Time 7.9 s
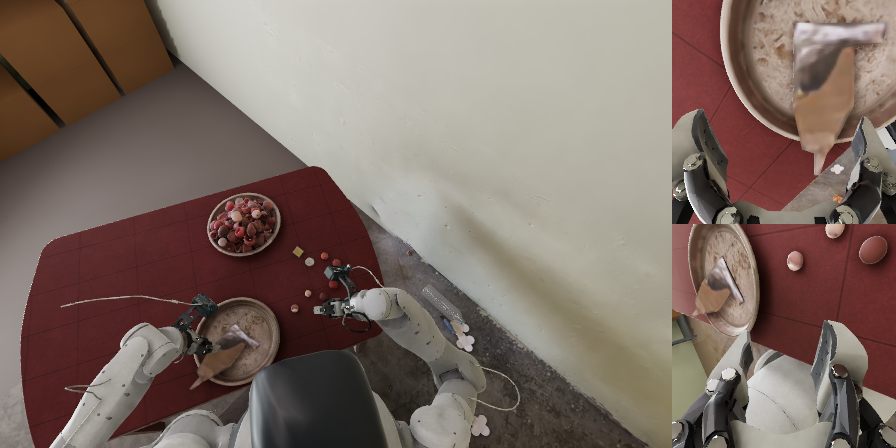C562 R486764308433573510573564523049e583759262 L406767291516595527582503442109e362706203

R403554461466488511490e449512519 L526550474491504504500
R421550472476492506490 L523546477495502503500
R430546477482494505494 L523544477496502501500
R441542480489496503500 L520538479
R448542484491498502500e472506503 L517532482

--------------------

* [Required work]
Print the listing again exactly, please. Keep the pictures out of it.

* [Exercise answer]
Time 7.9 s
C562 R486764308433573510573564523049e583759262 L406767291516595527582503442109e362706203

R403554461466488511490e449512519 L526550474491504504500
R421550472476492506490 L523546477495502503500
R430546477482494505494 L523544477496502501500
R441542480489496503500 L520538479
R448542484491498502500e472506503 L517532482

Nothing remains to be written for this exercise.